What Ending the Affordable Care Act Could Mean for Texans

Can Obamacare survive a real death panel

The 5th Circuit Court of Appeals is considering a case that could strike down the Affordable Care Act

"Even if the high court were to decline the case, the drama would raise fresh uncertainties about the millions of Americans who could lose insurance coverage and consumer protections created under the law - especially those with preexisting medical conditions, whom President Trump has vowed to protect even as his administration tries to eliminate the law".

It was unclear when the panel would rule.

Among the arguments by the law's supporters: Those who filed suit have no case because they aren't harmed by a tax that doesn't exist; the reduction of the tax penalty to zero could be read as a suspension of the tax, but the tax's legal structure still exists; and if the individual mandate is now unconstitutional, that doesn't affect the rest of the law. United States is likely bound for the Supreme Court where, despite recent changes among the nine, the majority that previously upheld the law - Roberts and four liberal justices - is still there.

But regardless of the end result, the lawsuit - and the potential for it to again reach the Supreme Court - ensures that health care will be a top issue again this election cycle.

Why it matters to patients and physicians: A Texas-led coalition of 20 states argued that, because Congress reduced the individual tax penalty down to $0, the entire ACA should be eliminated also.

"What do you say to people who say it's absurd to say that the mandate isn't severable from, say, the calorie provisions?" she questioned at one point.
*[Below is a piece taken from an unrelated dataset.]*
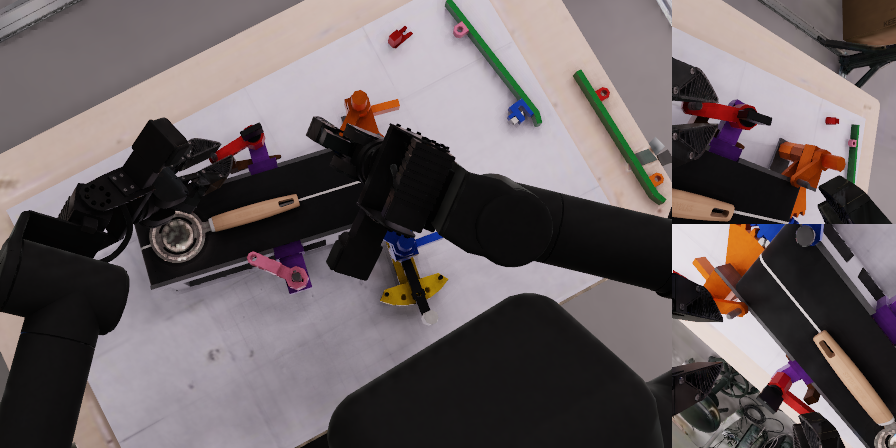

With the help and peace of mind that the Affordable Care Act (ACA) provides for people with preexisting conditions, Mari has been able to live a normal life and her parents, Gabe and Leslie, have not had to worry about their daughter's health care coverage.

Texas and the other Republican-led states that have sued to invalidate the law argue that when Congress in 2017 scrapped a penalty against people who didn't have health insurance, lawmakers removed a pillar of the law that was critical to getting young, healthy people to sign up for coverage and keeping premiums affordable.

The U.S. appeals court judges tasked with deciding the fate of the hot potato known as Obamacare had some choice words Tuesday for Congress and the Trump administration.

The Supreme Court's conservative majority found Congress could not constitutionally order people to buy insurance.

SHAPIRO: They couldn't get the votes needed to repeal the law.

"The Affordable Care Act has what amounts to an inseverability clause because the penalty is essential to drive people to buy insurance."

The government said in March that a total of 11.4 million people signed up during open enrollment season, a dip of about 300,000 from a year ago.

Judge Carolyn King, who was appointed by former President Jimmy Carter, a Democrat, did not ask any questions during the hour-and-a-half hearing.

"That would mean they were misleading the American public and their constituents when they said those things", he said. Elrod was nominated by Republican President George W. Bush in 2007.

U.S. Senate Minority Leader Chuck Schumer (D-NY), holding a picture of head-injury victim Emilie Saltzman, and House Speaker Nancy Pelosi (D-CA) lead fellow congressional Democrats for remarks on health care coverage of pre-existing conditions, on the steps of the U.S. Capitol in Washington, U.S. July 9, 2019.

The positions of Republican appointees Elrod and Engelhardt, while no doubt arising from valid constitutional concerns, reinforced the partisan cast of the case that has pitted red states against blue states, the Republican Trump administration against the Democratic House.

"If they are successful in striking down the Affordable Care Act, Republicans will own all of the consequences", Senate Democratic Leader Chuck Schumer of NY said on a call Monday with reporters.

Samuel Siegel, the lawyer representing California, responded that it isn't the appeals court's job "to do what Congress repeatedly refused to do, which is to repeal the Affordable Care Act".

"It's complicated", he said, noting that the case should go through all the appeals first.